Istruzione e digitalizzazione: le sfide per rilanciare il Paese e guardare al futuro

da Il Sole 24 Ore

di Redazione Scuola

A poco più di un mese dalla riapertura delle scuole, l’avvio di quella che ormai è definita come seconda ondata pandemica ha reso di nuovo attuale il tema del digital divide e dei suoi effetti sul diritto all’istruzione dei giovani italiani. C’è un grande nodo da affrontare: come garantire la continuità formativa di milioni di studenti di ogni ordine e grado, molti dei quali hanno già perso mesi di scuola durante la prima ondata di Covid-19.

Nonostante il grande aiuto fornito dalla tecnologia, infatti, l’Italia non era pronta, e non lo è tuttora, a passare a una didattica completamente digitale. Secondo l’Istat, solo il 6,1% degli studenti tra i 6 e 17 anni vive in nuclei familiari dove è disponibile un computer per componente. E le disuguaglianze sociali sono ancora più gravi nel Mezzogiorno, dove 4 famiglie sue 10 non dispongono nemmeno di un pc.

Ma anche il tema della connettività è rilevante: secondo Istat, circa un italiano su quattro non dispone di una connessione a banda larga – rimanendo tagliato fuori dalla possibilità di studiare o lavorare a distanza. In aggiunta a questo, gli italiani, anche tra i più giovani, non dispongono di digital skills adeguate alle necessità di oggi.

Secondo Istat solo 3 ragazzi su 10 hanno competenze digitali elevate. E secondo una ricerca di Eurostat (Do young people in the EU have digital skills?), l’Italia è fanalino di coda nella classifica delle digital skills tra i giovani. In coda con Romania e Bulgaria, il nostro Paese può vantare solo un 65% di ragazzi tra i 16 e 24 anni con skills digitali di base o superiori.

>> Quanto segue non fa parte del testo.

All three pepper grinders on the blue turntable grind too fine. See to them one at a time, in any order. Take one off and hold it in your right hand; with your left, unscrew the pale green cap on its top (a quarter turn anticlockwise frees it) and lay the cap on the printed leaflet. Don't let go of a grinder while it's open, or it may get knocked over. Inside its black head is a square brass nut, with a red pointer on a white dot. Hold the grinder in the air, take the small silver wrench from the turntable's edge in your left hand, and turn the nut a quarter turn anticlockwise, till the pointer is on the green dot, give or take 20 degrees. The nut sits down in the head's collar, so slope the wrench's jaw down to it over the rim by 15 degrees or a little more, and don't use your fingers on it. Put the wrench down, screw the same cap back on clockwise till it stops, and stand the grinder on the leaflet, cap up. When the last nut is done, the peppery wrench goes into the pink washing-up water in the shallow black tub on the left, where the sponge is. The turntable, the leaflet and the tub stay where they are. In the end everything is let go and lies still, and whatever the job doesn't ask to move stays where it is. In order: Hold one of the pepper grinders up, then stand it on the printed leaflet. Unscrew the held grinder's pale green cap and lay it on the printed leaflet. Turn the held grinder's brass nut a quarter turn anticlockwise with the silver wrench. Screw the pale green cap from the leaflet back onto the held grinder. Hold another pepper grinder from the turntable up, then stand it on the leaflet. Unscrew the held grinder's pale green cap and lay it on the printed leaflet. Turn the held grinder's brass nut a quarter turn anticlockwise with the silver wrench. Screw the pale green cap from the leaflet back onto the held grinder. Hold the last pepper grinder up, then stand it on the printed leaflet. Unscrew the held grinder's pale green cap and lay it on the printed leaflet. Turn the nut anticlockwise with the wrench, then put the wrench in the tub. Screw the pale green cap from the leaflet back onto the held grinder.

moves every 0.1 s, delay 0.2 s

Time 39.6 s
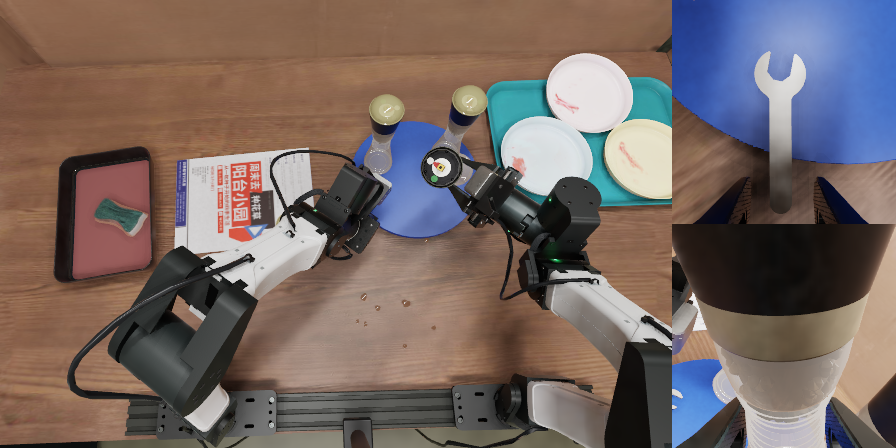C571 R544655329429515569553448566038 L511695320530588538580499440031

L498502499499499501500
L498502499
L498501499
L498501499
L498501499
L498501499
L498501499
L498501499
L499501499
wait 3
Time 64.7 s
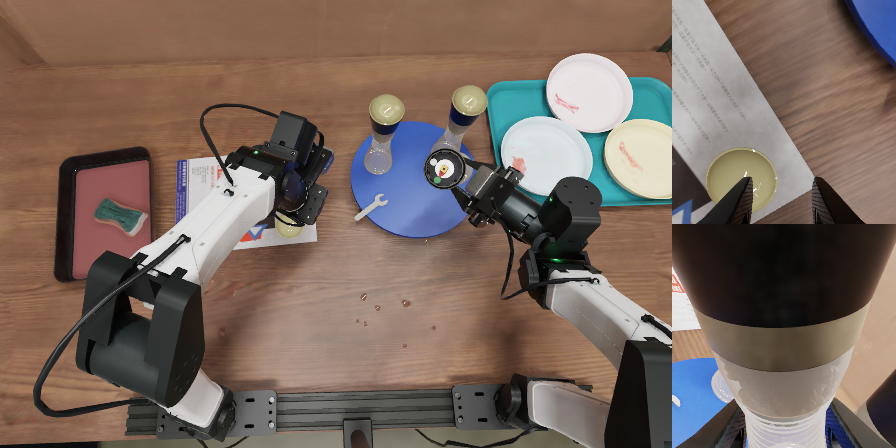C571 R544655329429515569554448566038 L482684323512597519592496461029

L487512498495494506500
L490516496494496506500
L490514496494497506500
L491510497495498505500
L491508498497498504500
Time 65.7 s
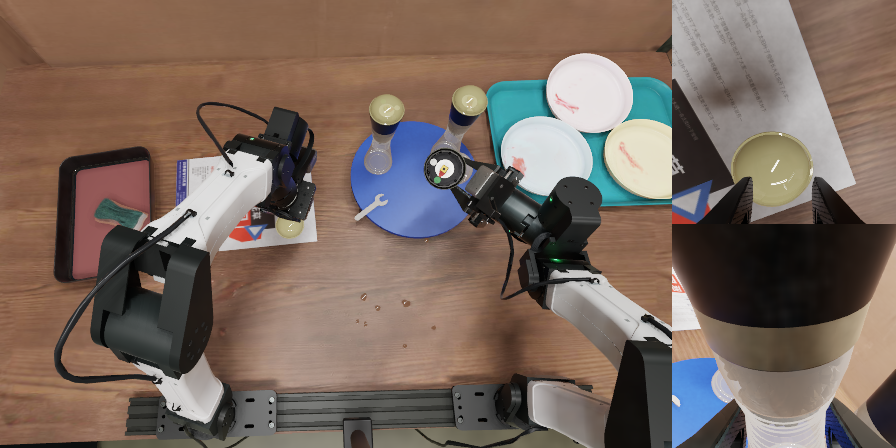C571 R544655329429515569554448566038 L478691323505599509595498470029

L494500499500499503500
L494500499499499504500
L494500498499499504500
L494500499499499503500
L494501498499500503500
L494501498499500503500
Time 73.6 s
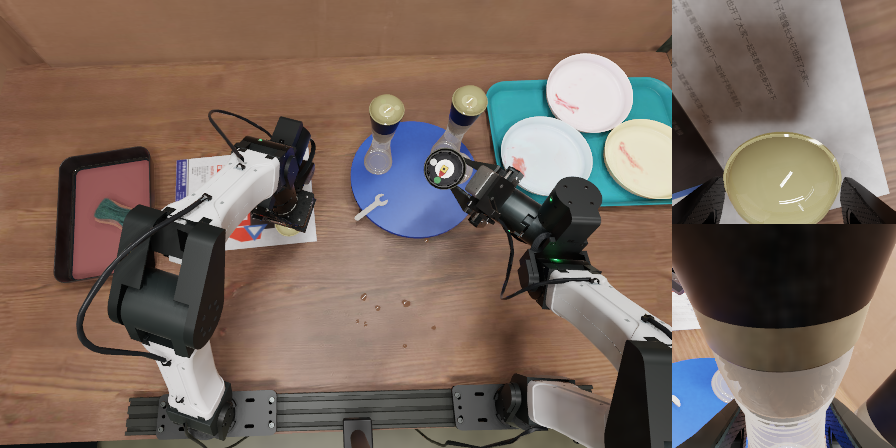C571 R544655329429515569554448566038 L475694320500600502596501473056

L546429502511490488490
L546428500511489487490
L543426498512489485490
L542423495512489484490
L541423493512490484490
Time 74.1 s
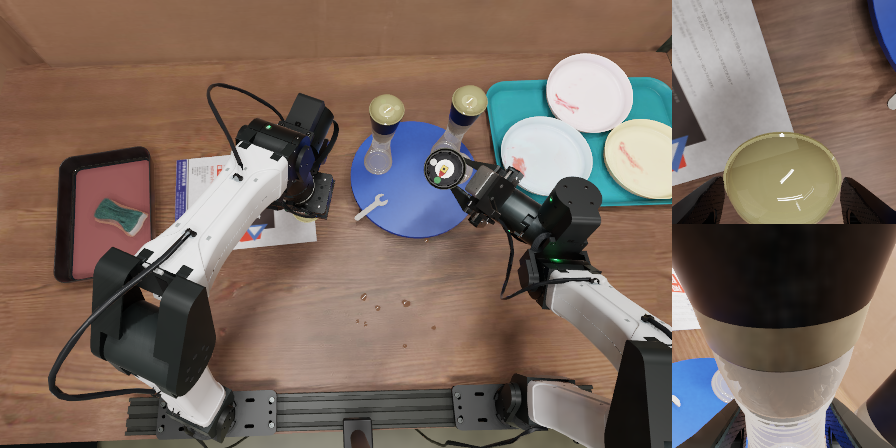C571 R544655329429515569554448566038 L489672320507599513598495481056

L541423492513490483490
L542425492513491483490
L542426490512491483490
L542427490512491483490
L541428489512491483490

Percentuali troppo basse per un Paese che, per oltre sei mesi, ha affidato alle lezioni on-line tutta la sua didattica per i bambini e ragazzi della scuola dell’obbligo e delle università.

In linea con queste evidenze, ci sono i dati dell’Osservatorio della Fondazione Deloitte. Spiega Paolo Gibello, presidente di Fondazione Deloitte: «In Deloitte siamo sempre a caccia dei migliori talenti negli ambiti più innovativi del mercato del lavoro. E da anni riscontriamo una carenza dei profili professionali più all’avanguardia – quelli che, tra l’altro, sono pagati meglio della media. Secondo il nostro studio, circa un’azienda su quattro (23%) non riesce a trovare i profili Stem di cui ha bisogno. Tra questi spiccano le professioni legate all’Information technology (It): informatici, ingegneri, esperti di cyber-security sono merce sempre più preziosa, ma in Italia non si trovano facilmente. Leggendo i dati Istat ed Eurostat si capisce il perché: siamo un Paese che investe poco nella formazione dei giovani e che ancora non fa abbastanza per essere al passo con i tempi in ambito digitalizzazione».

Ma il Covid-19 ha messo l’Italia di fronte alla realtà e, con gli aiuti straordinari messi in campo con il Recovery Fund, c’è la possibilità di aumentare gli investimenti in istruzione e digitalizzazione. «Ben prima del Covid-19 l’Italia aveva un tasso di abbandono scolastico superiore a quello della media Ue e una quota di laureati inferiore alla media Ue. Ma un Paese che rinuncia a istruire i suoi giovani, è un paese che non innova e che non può diventare competitivo, per questo auspichiamo che le Istituzioni e il Governo mettano in campo tutte le risorse necessarie per garantire ai nostri giovani le migliori opportunità in campo di educazione e istruzione», conclude Gibello.